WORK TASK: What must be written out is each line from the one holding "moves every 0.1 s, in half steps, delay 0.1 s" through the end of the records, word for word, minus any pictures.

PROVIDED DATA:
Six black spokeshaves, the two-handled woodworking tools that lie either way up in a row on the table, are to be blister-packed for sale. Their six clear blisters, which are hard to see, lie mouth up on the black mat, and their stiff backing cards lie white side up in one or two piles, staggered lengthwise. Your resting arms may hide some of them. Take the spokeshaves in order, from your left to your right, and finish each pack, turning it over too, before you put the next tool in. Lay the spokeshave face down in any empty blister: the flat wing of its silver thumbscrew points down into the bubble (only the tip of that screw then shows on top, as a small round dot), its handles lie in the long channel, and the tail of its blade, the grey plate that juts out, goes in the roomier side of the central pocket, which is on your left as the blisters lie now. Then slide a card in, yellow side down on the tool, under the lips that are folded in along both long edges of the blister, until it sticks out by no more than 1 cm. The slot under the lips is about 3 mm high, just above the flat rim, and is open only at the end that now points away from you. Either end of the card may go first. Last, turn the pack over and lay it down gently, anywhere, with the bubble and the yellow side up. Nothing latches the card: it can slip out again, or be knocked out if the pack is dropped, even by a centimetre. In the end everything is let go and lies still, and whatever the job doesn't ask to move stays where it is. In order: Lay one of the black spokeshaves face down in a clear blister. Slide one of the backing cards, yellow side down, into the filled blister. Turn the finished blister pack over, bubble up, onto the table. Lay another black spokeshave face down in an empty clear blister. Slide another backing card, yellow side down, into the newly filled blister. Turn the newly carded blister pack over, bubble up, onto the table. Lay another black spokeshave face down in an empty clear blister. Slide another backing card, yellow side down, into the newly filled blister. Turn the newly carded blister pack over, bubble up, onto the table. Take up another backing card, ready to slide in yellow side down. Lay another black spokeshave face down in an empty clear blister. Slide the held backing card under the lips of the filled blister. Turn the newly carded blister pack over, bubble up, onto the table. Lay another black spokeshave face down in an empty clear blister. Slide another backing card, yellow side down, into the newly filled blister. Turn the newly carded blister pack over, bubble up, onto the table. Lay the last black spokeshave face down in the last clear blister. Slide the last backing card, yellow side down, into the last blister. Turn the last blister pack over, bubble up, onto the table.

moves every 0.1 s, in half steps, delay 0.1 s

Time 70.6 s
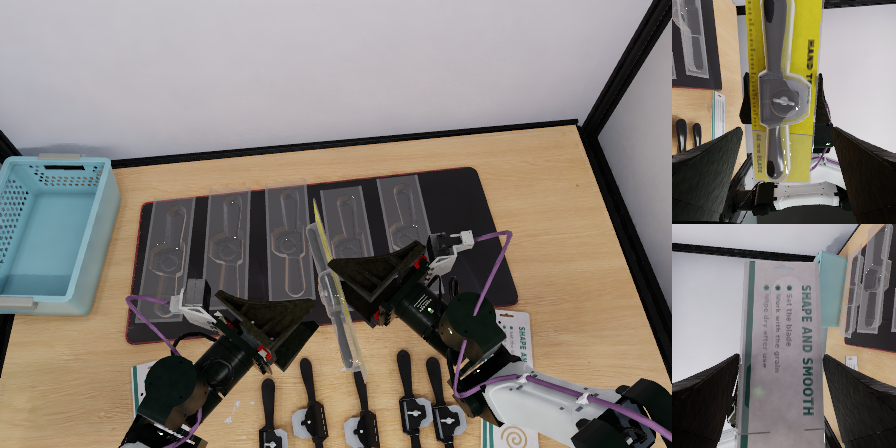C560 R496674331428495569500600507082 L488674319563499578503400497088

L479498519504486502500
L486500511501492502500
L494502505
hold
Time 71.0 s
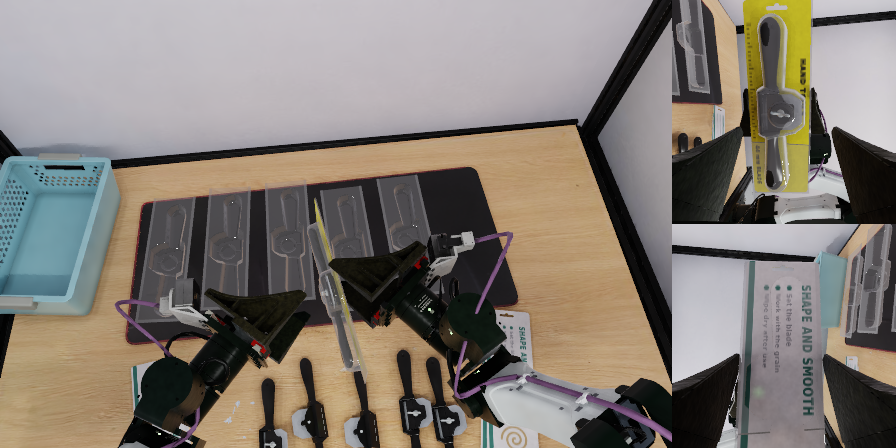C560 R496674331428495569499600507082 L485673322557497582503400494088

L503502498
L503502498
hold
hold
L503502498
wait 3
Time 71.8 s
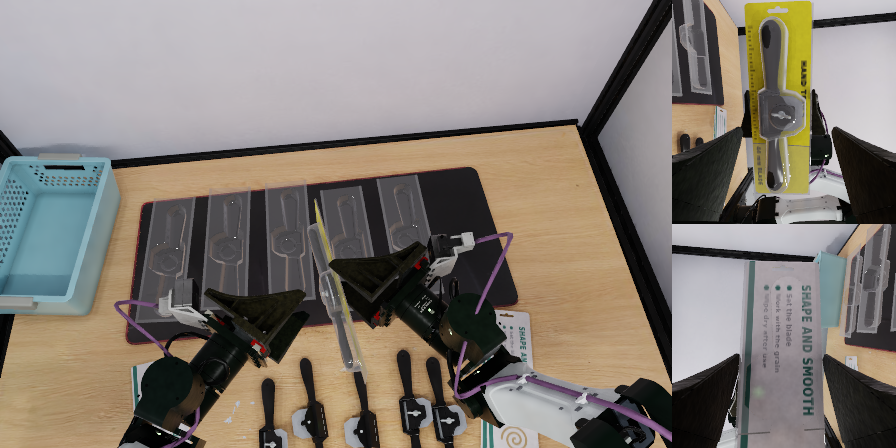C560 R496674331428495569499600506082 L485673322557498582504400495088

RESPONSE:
moves every 0.1 s, in half steps, delay 0.1 s

Time 70.6 s
C560 R496674331428495569500600507082 L488674319563499578503400497088

L479498519504486502500
L486500511501492502500
L494502505
hold
Time 71.0 s
C560 R496674331428495569499600507082 L485673322557497582503400494088

L503502498
L503502498
hold
hold
L503502498
wait 3
Time 71.8 s
C560 R496674331428495569499600506082 L485673322557498582504400495088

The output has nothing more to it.